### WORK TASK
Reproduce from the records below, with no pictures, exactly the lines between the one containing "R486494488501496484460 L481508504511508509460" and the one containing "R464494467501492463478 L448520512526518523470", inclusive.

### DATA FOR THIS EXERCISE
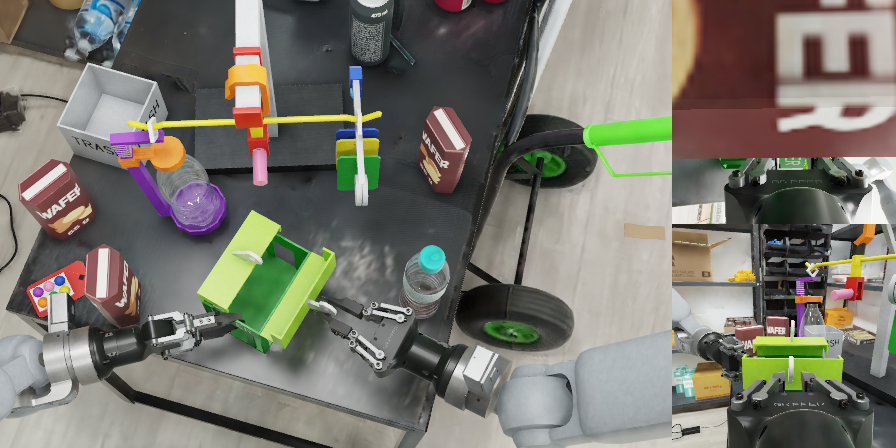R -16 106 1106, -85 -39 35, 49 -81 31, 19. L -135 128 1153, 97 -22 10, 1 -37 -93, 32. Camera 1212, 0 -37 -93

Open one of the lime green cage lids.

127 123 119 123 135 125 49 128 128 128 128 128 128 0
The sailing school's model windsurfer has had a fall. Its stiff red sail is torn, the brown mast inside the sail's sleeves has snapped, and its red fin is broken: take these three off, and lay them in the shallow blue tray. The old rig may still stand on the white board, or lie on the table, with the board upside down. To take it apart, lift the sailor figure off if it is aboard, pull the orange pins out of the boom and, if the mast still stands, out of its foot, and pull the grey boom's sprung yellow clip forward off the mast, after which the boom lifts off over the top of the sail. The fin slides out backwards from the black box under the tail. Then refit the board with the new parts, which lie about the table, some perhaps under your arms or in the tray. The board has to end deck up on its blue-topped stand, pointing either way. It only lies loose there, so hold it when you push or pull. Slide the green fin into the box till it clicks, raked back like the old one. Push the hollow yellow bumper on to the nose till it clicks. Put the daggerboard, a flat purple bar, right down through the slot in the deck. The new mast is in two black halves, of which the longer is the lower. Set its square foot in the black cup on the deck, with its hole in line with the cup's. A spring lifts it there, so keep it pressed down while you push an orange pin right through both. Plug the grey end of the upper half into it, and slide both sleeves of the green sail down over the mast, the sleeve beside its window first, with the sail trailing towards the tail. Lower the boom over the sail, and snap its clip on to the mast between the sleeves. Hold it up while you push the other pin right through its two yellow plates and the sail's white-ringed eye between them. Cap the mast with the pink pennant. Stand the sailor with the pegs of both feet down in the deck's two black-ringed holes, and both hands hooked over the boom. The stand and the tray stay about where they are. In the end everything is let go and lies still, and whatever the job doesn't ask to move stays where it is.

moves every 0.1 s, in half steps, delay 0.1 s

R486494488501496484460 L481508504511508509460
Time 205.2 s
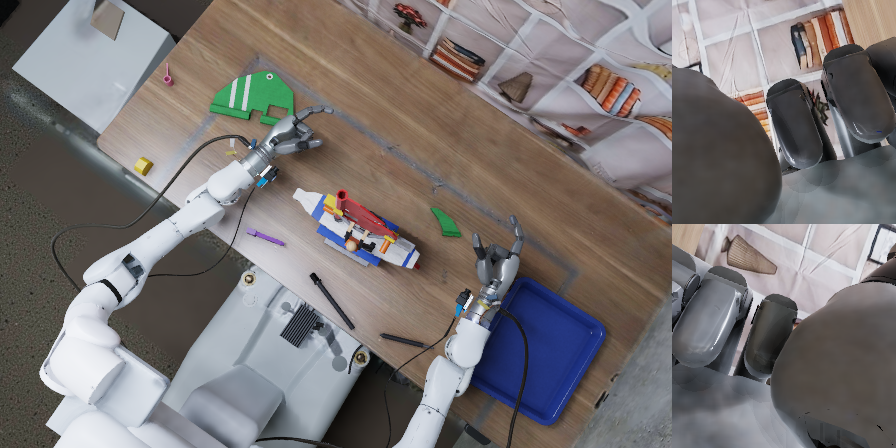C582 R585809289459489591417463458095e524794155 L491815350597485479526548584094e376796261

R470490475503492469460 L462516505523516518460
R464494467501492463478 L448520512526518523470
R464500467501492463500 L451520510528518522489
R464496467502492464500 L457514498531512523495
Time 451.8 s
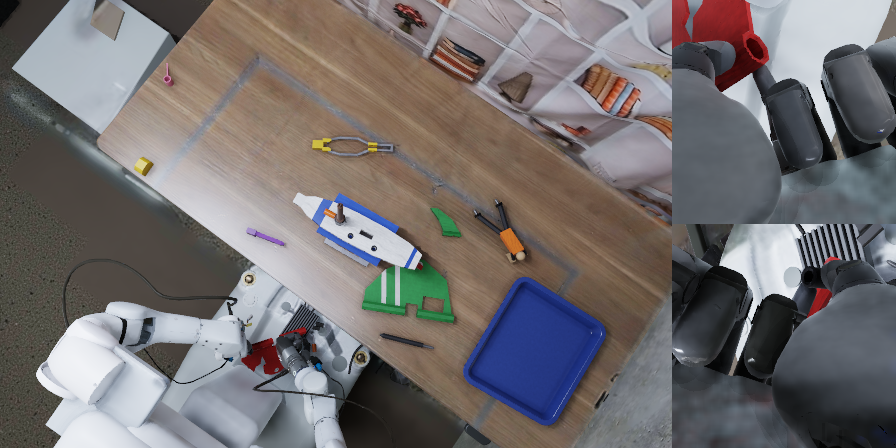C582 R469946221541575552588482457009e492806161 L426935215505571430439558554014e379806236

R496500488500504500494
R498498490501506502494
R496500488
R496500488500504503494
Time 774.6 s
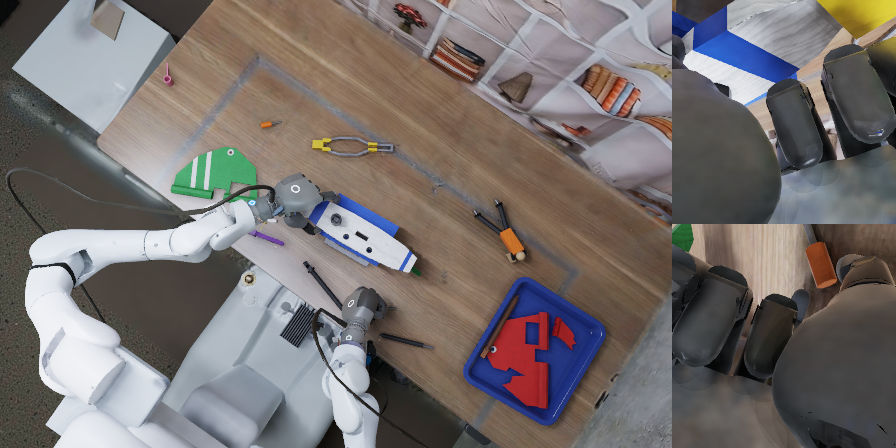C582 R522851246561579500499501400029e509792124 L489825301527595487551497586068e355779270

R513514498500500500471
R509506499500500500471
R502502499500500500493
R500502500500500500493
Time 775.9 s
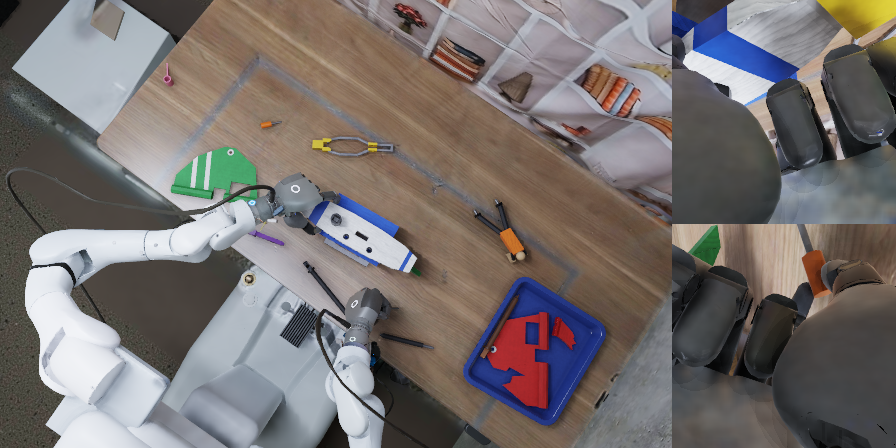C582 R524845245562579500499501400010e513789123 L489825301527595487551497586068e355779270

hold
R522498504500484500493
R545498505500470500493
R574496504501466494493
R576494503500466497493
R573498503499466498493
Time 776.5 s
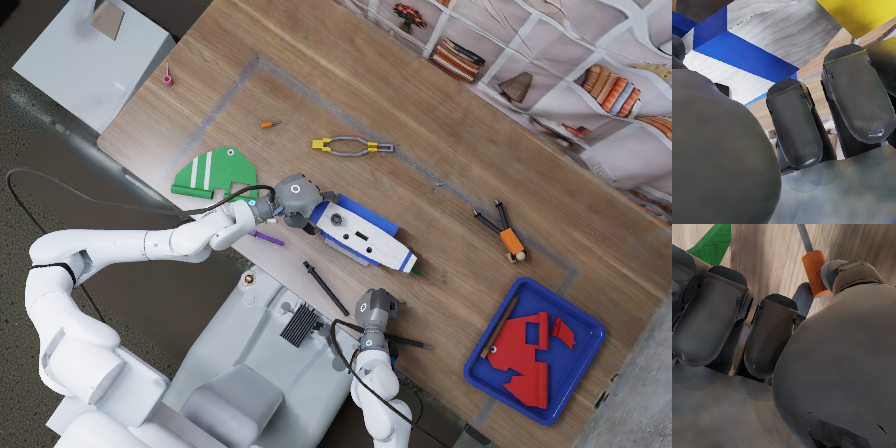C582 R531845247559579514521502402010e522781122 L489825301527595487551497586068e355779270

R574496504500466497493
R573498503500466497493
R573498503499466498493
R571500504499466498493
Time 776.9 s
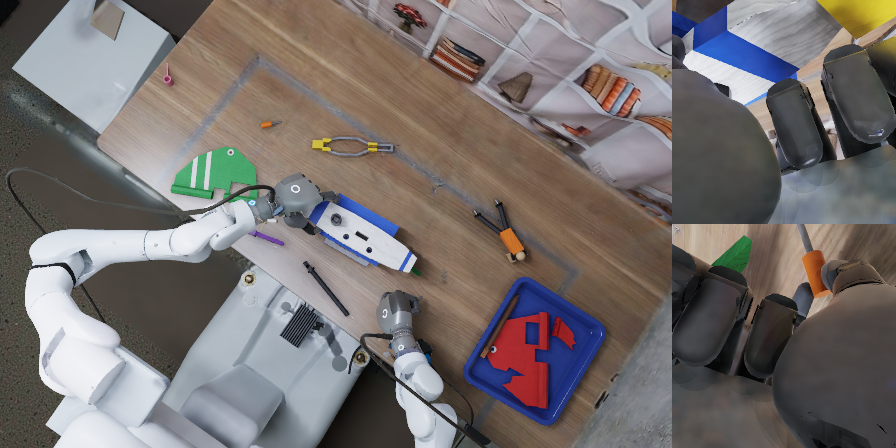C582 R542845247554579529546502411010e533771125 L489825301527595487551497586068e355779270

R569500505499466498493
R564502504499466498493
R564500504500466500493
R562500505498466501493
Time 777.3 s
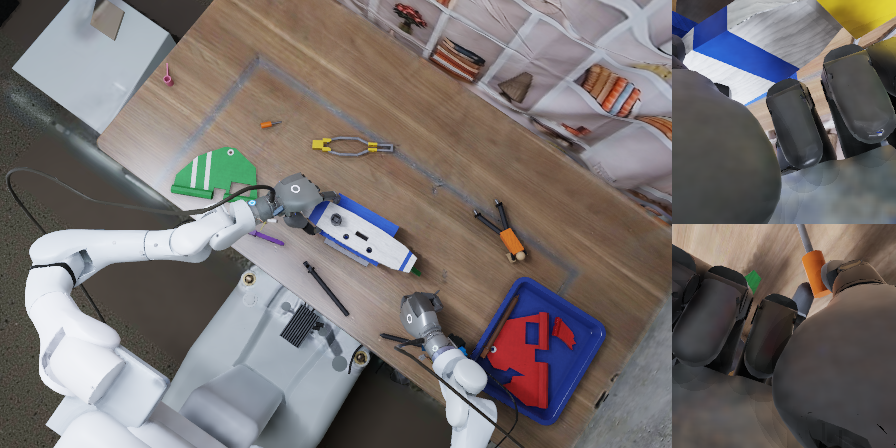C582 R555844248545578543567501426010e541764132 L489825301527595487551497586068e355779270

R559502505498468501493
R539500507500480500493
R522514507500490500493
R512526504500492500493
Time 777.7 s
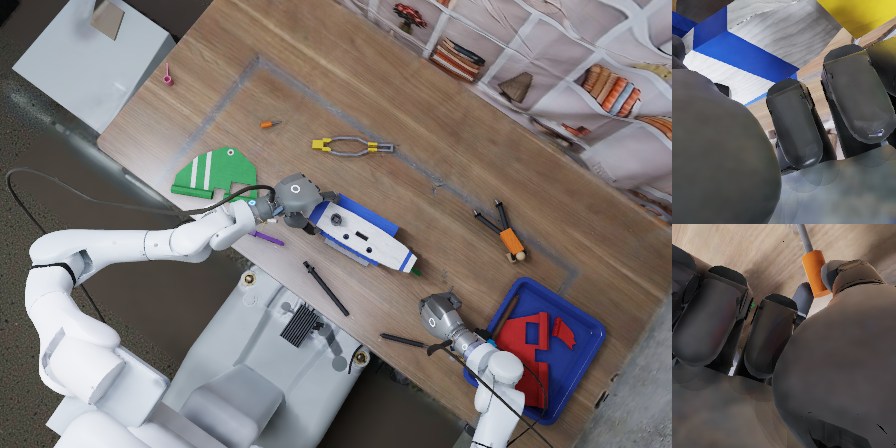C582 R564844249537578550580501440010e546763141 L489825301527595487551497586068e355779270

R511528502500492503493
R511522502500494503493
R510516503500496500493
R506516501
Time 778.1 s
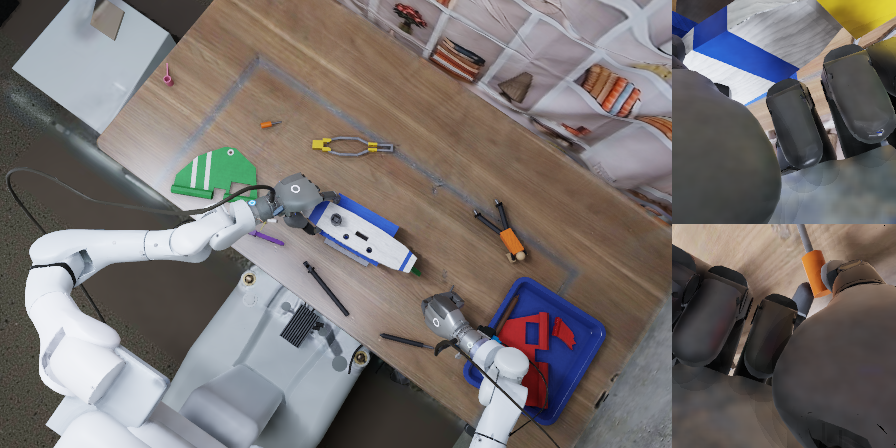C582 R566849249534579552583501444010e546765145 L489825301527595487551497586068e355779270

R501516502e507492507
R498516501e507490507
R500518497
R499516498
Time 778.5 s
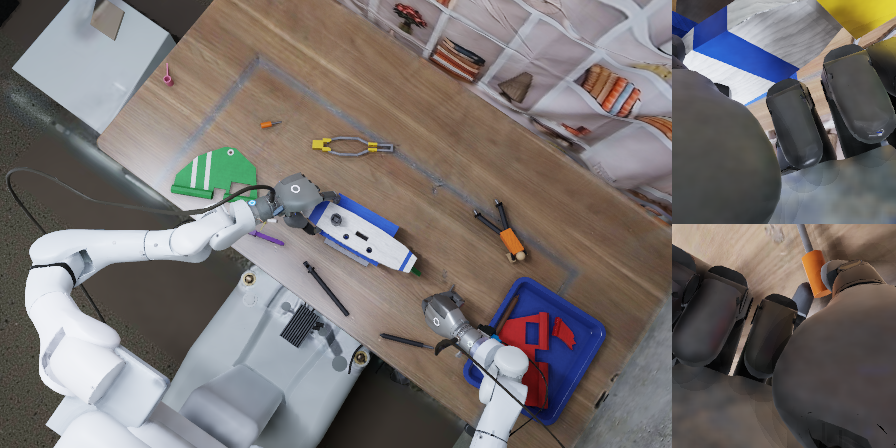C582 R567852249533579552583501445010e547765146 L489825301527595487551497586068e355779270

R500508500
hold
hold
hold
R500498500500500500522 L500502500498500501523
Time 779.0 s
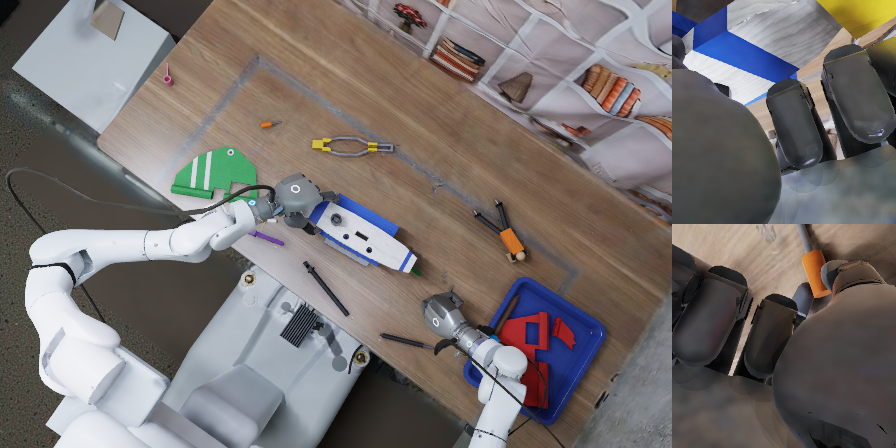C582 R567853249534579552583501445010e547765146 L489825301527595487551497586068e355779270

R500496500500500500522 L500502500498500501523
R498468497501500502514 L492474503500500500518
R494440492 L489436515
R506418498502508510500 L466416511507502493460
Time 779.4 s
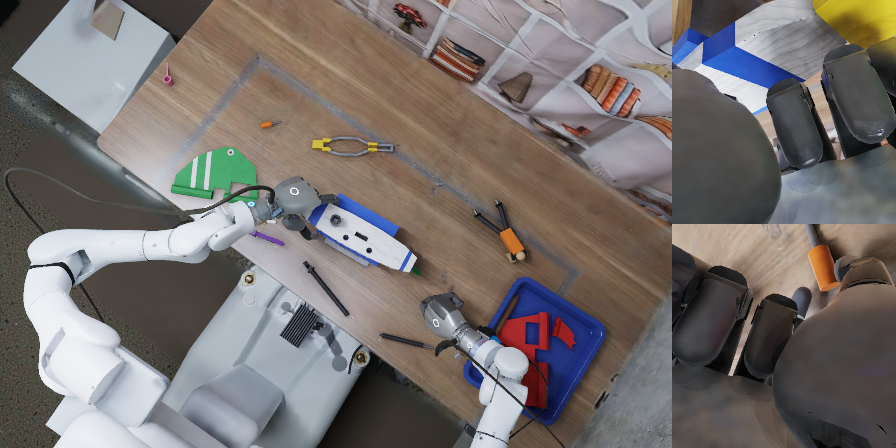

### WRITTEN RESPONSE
R486494488501496484460 L481508504511508509460
Time 205.2 s
C582 R585809289459489591417463458095e524794155 L491815350597485479526548584094e376796261

R470490475503492469460 L462516505523516518460
R464494467501492463478 L448520512526518523470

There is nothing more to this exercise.